I have written to the same effect about the heirs of Essex Man on this site.  I too have scribbled endlessly-tweaked articles about Conservative political strategy (and doubtless will again).  I don't for a moment question the need for a growth strategy.  Hands up, please, all those who believe the Government doesn't need a growth strategy.

But much of what's been written - and I plead as guilty as anyone - is spitting in the wind: namely, the hurricane of the Eurozone crisis.  The difference between Labour's spending plans and George Osborne's - for all Ed Balls's sound and fury - for this year is a few billions, not scores of billions: a drop in the sea of Government spending and in the ocean of Britain's economy.

Which, in turn, is only part of the network of oceans that make up the Eurozone.  The Chancellor is like a man pouring a bucketful of water into this immensity.  On a quiet day, the splash makes  waves in our British backwater.  But amidst a storm, it vanishes without trace.  And what is coming may not so much be a storm as a hurricane.

If the Euro doesn't break up next year, the effects of the Eurozone crisis will bring recession to Britain - the storm.  If it does, it will be followed by defaults, bust banks and (probably) sovereign bankruptcy - the hurricance.  We are peering over the brink into a different world to the one we have known.

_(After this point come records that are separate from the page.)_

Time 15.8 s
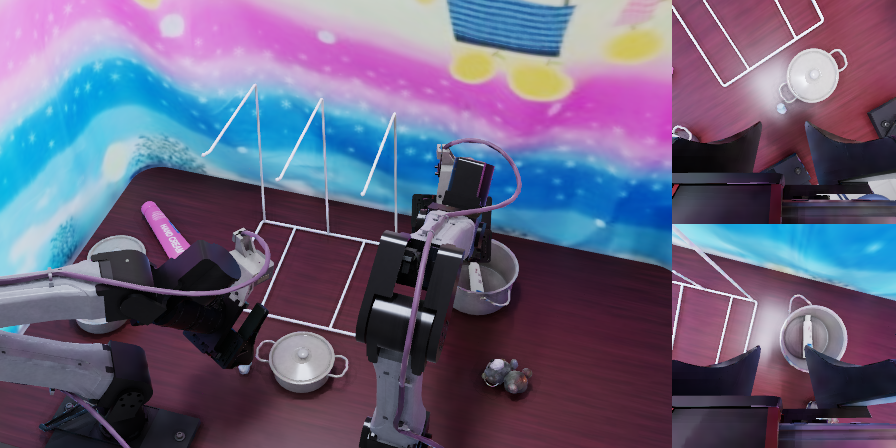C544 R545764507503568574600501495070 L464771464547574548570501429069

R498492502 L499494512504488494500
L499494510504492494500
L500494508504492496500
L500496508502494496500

In it, the projection of compassionate conservatism, or appeals to the grandchildren of Essex Man, or debates about the nature and extent of modernisation, will be useless - as antique as the certainties of Edwardian England must have seemed in the depression-wracked 1930s.  Only one recent political slogan has velocity today: Bill Clinton's "It's the economy, stupid".

Britain faces the likelihood of bankruptcy, repossession and unemployment on a scale unimaginable in modern times - on top of the inflation present even before the latest round of quantative easing. Against this agonising backdrop, the terrible and inescapable truth is that this afternoon's autumn statement scarcely matters.